Now, the Farmer’s Market is probably something like 60% produce and product tents and 40% prepared food tents. And so I’ve dutifully documented the latter tents as well, because I’m of the opinion that getting your grub on acts as a disproportionately large motivation to go to the Farmer’s Market, though that might change now that I’m cooking for myself more and there’s apparently a relatively nearby (!!!) market at MIT .





Dueling Tamales!


Righteous Turkish food. They recently opened a restaurant nearby, and when I visited I found out they make their own hummus.

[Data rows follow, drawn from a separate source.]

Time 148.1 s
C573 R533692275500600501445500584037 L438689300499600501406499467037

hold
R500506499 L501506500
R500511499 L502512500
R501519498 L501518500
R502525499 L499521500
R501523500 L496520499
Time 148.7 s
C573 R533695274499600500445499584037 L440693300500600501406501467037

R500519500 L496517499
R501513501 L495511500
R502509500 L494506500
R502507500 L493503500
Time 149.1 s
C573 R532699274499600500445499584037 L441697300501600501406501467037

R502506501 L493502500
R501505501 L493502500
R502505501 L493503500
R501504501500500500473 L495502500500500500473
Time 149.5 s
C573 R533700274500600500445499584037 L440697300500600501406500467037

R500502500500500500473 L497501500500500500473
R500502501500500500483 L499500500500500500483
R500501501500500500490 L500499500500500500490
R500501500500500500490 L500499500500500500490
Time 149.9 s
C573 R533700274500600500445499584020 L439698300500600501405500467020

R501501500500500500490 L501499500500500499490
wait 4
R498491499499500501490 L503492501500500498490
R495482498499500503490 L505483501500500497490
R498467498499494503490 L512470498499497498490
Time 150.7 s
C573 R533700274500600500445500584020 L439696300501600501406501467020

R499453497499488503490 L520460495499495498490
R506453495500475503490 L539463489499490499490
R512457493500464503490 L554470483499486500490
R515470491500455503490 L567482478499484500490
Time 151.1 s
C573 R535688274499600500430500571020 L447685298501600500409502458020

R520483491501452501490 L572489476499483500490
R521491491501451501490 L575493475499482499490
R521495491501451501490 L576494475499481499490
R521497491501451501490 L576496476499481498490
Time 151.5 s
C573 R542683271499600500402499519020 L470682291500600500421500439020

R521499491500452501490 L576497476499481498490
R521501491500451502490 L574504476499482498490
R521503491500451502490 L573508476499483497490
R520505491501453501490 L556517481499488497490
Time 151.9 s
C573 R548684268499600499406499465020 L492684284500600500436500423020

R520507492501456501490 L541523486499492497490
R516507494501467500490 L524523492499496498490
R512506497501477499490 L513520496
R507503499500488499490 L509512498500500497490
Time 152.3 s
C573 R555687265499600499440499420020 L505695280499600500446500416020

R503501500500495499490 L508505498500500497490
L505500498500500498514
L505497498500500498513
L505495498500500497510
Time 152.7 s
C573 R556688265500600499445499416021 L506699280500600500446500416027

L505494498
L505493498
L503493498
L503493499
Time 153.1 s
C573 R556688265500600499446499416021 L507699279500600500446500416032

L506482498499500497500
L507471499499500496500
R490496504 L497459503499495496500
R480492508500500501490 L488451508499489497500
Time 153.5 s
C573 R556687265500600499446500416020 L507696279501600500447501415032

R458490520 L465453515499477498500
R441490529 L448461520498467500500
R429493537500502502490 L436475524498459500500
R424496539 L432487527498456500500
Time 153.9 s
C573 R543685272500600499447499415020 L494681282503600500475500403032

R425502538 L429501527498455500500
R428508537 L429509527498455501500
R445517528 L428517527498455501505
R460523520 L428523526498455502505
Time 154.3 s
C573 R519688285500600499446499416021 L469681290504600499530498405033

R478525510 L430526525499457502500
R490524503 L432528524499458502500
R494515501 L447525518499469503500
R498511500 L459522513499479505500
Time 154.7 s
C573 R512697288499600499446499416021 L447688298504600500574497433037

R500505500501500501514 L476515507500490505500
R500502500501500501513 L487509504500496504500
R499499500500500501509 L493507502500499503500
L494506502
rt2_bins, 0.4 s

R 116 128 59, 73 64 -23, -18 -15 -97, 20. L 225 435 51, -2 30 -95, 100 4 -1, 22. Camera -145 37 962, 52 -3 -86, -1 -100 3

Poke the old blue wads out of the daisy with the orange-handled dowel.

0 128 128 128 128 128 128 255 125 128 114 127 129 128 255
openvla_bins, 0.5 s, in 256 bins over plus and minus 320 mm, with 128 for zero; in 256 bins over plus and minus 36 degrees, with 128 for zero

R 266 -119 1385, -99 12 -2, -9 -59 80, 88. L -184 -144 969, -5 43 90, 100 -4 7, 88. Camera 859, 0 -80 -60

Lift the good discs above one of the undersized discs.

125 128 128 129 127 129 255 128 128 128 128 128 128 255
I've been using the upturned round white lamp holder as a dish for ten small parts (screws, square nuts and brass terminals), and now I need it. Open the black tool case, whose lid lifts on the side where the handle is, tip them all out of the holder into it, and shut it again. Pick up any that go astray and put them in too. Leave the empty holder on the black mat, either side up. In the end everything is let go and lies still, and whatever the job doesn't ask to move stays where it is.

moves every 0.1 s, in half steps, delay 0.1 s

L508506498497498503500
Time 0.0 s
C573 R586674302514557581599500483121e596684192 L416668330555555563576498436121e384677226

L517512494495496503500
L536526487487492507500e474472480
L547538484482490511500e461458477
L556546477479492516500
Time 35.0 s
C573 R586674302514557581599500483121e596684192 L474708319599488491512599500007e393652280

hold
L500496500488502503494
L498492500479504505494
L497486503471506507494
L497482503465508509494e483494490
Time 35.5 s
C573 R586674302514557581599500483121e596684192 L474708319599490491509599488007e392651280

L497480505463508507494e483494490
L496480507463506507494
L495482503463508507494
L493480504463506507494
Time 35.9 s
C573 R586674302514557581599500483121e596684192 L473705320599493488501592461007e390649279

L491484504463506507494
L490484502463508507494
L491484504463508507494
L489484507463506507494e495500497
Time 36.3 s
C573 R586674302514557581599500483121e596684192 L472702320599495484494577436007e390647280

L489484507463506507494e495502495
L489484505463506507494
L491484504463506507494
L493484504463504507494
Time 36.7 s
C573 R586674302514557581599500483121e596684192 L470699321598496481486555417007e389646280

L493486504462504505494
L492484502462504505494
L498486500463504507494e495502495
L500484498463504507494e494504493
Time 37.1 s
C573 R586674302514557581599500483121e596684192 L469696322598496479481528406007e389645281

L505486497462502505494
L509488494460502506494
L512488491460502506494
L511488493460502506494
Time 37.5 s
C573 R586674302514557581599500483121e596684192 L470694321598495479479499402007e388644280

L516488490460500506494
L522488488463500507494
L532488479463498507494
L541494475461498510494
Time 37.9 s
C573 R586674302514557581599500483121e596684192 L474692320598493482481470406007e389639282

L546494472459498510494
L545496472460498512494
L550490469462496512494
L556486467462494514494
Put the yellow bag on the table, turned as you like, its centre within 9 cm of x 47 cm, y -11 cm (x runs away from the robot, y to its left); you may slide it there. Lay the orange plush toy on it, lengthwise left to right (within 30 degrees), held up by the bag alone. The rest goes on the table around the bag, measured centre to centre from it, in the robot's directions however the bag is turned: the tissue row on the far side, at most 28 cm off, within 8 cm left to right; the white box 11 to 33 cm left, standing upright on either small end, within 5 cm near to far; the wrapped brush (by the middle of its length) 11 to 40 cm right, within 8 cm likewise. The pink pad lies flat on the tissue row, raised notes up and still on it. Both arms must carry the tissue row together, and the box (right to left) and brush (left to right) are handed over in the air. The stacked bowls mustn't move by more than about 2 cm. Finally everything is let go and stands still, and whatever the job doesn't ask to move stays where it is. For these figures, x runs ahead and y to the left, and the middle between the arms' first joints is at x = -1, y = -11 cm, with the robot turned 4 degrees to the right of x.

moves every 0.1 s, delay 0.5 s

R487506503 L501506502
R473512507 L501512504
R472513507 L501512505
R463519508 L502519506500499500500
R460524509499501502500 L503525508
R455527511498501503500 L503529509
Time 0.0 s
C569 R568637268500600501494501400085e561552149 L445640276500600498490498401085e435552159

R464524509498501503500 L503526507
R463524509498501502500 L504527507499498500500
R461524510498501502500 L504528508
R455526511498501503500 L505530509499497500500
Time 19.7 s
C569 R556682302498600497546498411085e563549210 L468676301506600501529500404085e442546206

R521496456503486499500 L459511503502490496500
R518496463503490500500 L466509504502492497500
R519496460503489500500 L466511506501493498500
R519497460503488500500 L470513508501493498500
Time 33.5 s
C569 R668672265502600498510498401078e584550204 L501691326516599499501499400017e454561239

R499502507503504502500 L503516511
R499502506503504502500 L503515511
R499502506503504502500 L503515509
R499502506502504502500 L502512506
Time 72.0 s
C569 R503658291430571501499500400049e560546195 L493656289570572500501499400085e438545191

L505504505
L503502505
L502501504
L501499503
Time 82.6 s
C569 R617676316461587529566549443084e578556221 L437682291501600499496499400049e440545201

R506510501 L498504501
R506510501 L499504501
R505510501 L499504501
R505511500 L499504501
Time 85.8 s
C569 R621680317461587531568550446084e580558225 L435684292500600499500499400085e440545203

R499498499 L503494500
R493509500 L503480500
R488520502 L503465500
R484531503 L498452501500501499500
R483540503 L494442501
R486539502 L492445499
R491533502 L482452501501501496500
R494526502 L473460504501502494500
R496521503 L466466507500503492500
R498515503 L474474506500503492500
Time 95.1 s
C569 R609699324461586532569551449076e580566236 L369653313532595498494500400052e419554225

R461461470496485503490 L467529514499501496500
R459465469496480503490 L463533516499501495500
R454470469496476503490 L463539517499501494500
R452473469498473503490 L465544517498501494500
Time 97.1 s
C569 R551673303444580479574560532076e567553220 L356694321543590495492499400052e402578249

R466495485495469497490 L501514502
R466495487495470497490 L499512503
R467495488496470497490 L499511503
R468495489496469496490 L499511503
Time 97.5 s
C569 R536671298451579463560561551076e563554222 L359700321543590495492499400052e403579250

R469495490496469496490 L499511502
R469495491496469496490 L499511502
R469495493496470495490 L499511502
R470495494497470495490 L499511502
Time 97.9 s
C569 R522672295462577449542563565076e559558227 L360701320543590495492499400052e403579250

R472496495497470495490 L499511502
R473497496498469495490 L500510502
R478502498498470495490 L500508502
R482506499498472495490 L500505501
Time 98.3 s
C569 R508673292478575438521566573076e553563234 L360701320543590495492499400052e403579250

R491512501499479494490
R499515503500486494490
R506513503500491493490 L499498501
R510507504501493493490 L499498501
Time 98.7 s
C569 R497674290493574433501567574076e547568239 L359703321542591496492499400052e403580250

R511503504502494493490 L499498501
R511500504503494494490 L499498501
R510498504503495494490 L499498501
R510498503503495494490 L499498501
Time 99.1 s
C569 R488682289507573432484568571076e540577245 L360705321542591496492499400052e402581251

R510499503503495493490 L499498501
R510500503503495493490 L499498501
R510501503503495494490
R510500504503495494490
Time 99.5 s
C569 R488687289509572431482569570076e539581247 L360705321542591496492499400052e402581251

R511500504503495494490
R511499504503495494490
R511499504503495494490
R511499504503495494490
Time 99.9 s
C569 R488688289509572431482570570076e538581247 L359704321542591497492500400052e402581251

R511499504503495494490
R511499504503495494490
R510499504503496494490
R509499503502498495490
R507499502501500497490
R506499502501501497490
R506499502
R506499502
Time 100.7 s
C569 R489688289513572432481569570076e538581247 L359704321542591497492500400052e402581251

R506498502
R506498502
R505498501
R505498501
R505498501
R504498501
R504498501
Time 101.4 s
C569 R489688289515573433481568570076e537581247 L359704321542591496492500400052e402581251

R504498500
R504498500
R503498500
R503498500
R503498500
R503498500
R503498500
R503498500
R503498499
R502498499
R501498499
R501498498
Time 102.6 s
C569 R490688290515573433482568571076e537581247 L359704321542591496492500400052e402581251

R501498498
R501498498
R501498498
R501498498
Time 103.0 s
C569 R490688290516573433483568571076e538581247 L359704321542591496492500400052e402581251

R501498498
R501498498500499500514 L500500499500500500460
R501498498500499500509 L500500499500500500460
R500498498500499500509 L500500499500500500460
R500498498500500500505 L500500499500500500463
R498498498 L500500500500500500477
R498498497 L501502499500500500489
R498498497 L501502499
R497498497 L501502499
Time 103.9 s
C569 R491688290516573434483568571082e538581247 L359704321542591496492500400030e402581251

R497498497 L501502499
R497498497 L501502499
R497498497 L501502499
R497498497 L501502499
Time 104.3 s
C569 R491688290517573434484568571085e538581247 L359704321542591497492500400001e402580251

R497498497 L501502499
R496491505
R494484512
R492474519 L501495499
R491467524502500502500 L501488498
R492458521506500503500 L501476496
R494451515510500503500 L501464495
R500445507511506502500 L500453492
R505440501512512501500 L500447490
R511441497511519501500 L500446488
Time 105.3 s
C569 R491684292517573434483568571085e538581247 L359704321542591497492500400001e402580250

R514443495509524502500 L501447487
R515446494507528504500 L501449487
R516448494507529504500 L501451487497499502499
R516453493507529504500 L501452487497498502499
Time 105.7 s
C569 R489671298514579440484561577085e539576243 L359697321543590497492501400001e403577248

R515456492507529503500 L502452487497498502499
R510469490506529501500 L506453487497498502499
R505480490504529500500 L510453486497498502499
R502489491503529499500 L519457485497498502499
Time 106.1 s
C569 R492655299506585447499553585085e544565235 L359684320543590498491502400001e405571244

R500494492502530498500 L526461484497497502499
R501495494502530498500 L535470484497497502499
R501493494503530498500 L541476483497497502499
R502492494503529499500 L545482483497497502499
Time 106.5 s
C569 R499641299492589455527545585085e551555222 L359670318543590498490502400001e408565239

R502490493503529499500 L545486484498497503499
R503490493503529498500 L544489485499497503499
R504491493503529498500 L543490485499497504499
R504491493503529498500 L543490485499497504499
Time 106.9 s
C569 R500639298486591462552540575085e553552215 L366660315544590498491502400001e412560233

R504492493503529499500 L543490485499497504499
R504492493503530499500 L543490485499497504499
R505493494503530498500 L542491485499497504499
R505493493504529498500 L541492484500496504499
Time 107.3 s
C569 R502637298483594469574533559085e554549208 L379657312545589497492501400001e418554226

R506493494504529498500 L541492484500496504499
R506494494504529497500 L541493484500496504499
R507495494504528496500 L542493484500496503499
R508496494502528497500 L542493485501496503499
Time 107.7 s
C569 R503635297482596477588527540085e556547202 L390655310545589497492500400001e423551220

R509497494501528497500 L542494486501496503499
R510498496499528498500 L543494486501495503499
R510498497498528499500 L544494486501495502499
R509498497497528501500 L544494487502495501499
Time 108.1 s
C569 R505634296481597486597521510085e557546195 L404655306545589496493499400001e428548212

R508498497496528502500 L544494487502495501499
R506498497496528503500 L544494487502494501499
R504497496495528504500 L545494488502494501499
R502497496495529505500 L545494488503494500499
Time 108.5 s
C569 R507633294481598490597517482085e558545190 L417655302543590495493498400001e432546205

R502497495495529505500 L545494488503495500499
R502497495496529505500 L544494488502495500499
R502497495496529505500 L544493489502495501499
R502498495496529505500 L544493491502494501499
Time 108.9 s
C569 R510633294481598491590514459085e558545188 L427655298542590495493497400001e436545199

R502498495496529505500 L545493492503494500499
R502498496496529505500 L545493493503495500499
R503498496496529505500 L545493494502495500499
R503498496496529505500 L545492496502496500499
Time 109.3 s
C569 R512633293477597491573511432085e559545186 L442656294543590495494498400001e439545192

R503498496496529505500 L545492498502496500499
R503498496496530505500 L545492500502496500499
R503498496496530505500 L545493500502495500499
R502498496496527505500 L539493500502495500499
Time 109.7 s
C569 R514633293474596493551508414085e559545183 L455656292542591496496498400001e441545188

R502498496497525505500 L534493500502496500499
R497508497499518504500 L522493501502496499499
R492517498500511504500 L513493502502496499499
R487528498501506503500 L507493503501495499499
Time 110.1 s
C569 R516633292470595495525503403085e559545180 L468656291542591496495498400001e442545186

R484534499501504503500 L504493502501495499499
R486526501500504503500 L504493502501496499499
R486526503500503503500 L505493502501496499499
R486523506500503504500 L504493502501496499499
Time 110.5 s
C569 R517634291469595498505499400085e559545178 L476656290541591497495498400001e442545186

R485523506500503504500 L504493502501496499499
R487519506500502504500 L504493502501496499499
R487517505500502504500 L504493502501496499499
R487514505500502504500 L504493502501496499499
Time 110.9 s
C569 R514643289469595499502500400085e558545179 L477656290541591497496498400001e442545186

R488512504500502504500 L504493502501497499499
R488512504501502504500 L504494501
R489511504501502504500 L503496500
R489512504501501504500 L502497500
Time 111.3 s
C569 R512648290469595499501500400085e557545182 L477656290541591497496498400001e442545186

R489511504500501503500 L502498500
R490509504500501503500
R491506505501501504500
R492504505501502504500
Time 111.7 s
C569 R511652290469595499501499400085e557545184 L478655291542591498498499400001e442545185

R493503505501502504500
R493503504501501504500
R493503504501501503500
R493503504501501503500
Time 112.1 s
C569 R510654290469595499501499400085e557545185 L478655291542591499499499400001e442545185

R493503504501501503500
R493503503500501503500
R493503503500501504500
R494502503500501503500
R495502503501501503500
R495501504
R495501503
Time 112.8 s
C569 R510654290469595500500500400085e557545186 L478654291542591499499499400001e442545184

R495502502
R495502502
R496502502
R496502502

WHY THEY DO NOT STOCK IT AT THE FARMER’S MARKET, I DO NOT KNOW.


There were also Dueling Gyros!!! Sadly, my shitty MS paint splicejob was thwarted by the fact that I didn’t get a picture of the other joint.

MMMMMMMMMMMMMMM.

Allow me to repeat myself: MMMMMMMMM. For reals. Times a million.


That panini doesn’t stand a chance.

So, the above pictures of the panini tent and the below pictures of the 410 Degrees cookie tent represent my favorite foodstalls of the day/all time. I can’t really add anything, so feel free to just gaze at the Frenchmen-made paninis and FABULOUS CREATIVE CHEWY COOKIES OMG.

I want these served at all major milestones in my life. Graduation? Check. Wedding? You betcha. Birth of my first child? We’re handing out these puppies. None of that fake cigar bullshit.

The guy manning the tent was pretty cool about me getting all touristy on him. I admire those capable of handing verbally flailing young women armed with cameras.


Pancakes and bacon, people. Pancakes and bacon.

Two cookies framed by my boyfriend’s giant manhands. They each, er, have a bite taken out of them. I might’ve forgotten that I wanted to take a picture of them before trying them.

And so that was my day at the Farmer’s Market. Tasks accomplished:

A) Bought some zucchini to make some effing awesome zucchini bread
B) Made sure the stomachs of all involved in this expedition (namely me, my boyfriend, and my mother) were filled with glorious noms
C) Acted embarrassingly tourist-y for the purpose of gathering blogpost material
D) ???
E) Profit!!!

Okay, maybe not those last two. South Park references aside, I felt Highly Productive. Yay for actually getting stuff done? Of course, my productivity for the week was promptly used up judging by the lateness of this post, but yeah. Until next time! Which will hopefully be tomorrow.



*Holy crap, there’s a website! Look: http://www.hillquest.com/hba/farmersmarket.htm. Why did I not know this? I feel so uninformed. Thank you, Google, for making me feel like a luddite or somesuch historical relic.

† Coincidentally, this past Sunday my mom and I were driving to Whole Foods (which happens to be located in Hillcrest, and which, alongside the Farmer’s Market, stands as Hillcrest’s primary draw for me—seriously, it’s like crack for people too health-obsessed to actually do crack) and accidently got caught in the San Diego Gay Pride Parade. For real, we were this close to becoming a float in their route. Somehow the fact that the Pride Parade was that day escaped our notice until we found ourselves in nearly stop-and-go traffic staring down a truckbed filled with rainbow-painted men lifting their shirts up at the crowd, Mardi Gras-style. It was kind of awesome.



Lastly: all pics are mine except the first two, which are courtesy of the Ventura County Star and the Hillcrest B&B.

Sunday, July 4, 2010

Hola, Shalom


Welcome to Last Call for Summer. For the record: I’m a recent high-school graduate caught in the bittersweet, surreal, slightly-dazed purgatory between secondary and postsecondary education. I’ve decided to use this blog as a social-experiment-cum-scrapbook, documenting the countdown to college and the last full summer I’ll spend in my hometown of San Diego. Forty-odd days before I make the three-thousand mile trek across the country to my new city/state/school—let’s see what I can make of it, yanno?